Italian soprano Federica Lombardi made her American opera debut last year with New York Metropolitan Opera.
This weekend, she makes her American orchestra debut with the Tucson Symphony Orchestra.
The singer, who has sang in some of Europe’s most prestigious opera houses from La Scala in Milan to Berlin’s Deutsche Oper, will perform the arias from Rossini’s “Stabat Mater,” “Petite Messe Solennelle” and “Messa di Gloria” with the TSO Chorus on Friday, Jan. 24, and Sunday, Jan. 26. The program also features Respighi’s “Church Windows” and the world premiere of a work composed by an alumnus of the orchestra’s Young Composers Project, Robert Lopez-Hanshaw. It is the third work that the orchestra has commissioned from a YCP alum.
Lombardi’s Tucson appearance is part of the eighth annual Tucson Desert Song Festival, which continues through Feb. 16. And while Tucson marks her American orchestra debut, it is not the first time she’s been here.
“I have been in Tucson already twice, and I’m always impressed by the beautiful landscape around the city and the downtown,” the 30-year-old fiancée of TSO Music Director José Luis Gomez said in an email interview. “I like very much the weather and I also think it’s a great city that offers many ways of entertainment in its vibrant downtown.”
Gomez, who is in the middle of his third TSO season, said it took some arm wrestling to arrange Lombardi’s TSO appearance.

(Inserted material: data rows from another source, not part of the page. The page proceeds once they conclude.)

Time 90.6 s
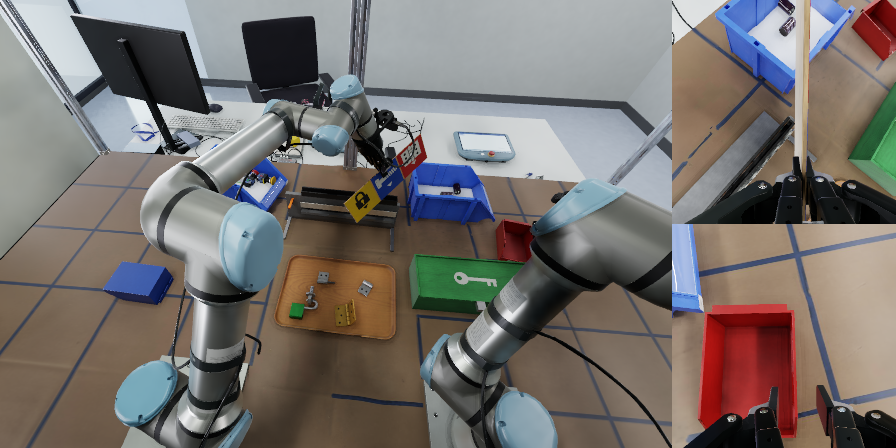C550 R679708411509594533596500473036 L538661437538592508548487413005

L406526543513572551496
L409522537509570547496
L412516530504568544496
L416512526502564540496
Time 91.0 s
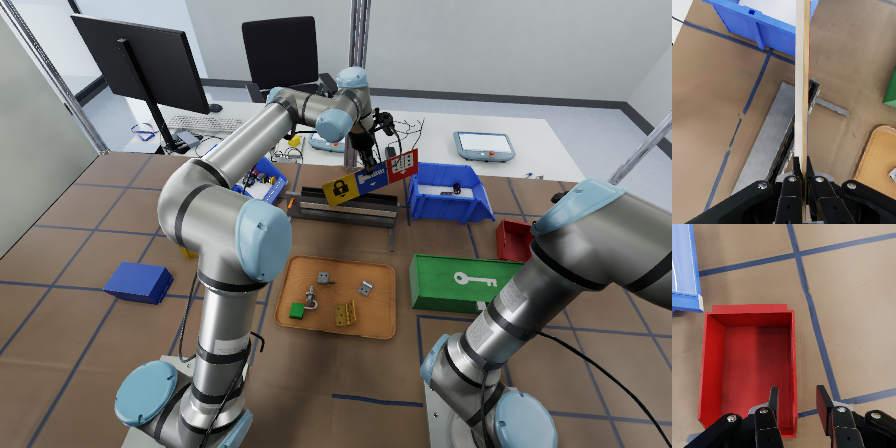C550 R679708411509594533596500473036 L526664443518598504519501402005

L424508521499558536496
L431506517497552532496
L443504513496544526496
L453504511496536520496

The timing had to fit her full schedule of European operas and the repertoire had to be just right.
“This finally was the right time and she loved the idea of doing the Rossini music as well because she’s doing it some other places (his season),” said Gomez, who met Lombardi in 2014 when he was conducting Mozart’s “Don Giovanni” in Italy; she was singing the role of Donna Elvira.
“I’m always really happy” performing with Gomez at the podium, she said. “He always supports me a lot, and it’s a privilege, in a situation where we usually don’t have a lot of time for rehearsal, to have the possibility to deeply discuss with him the music and the interpretation.”

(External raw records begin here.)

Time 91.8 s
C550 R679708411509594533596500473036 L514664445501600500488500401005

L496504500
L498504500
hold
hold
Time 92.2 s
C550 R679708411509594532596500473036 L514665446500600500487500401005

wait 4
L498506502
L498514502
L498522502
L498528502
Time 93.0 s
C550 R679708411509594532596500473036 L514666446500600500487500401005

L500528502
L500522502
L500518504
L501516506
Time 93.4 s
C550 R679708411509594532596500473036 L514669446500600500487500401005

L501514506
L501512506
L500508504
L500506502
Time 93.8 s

Lombardi said she likes Rossini’s sacred music because it has the dramatic flair of his operas.
“Rossini started his compositional activity with sacred music and we can see in it a clear journey towards the opera: there’s a strong operatic atmosphere in it, very theatrical and dramatic,” she said, adding that this will be the first time that she will perform the Rossini works in concert. “I’m very much looking forward (to it).”
Doing the TSO concert also gives her a chance to challenge herself artistically. In opera, she can lose herself in the role of her character. In concert, it’s just her on stage playing herself.
“Singing in concert is more intimate and personal,” she said. “The interpretation can be driven in the way your feelings go, without any staging influence, only you, your singing and the music. For me it’s also good to stay closer to the conductor to create an intense dialogue with the whole orchestra.”
Gomez said he and Lombardi plan to marry later this year.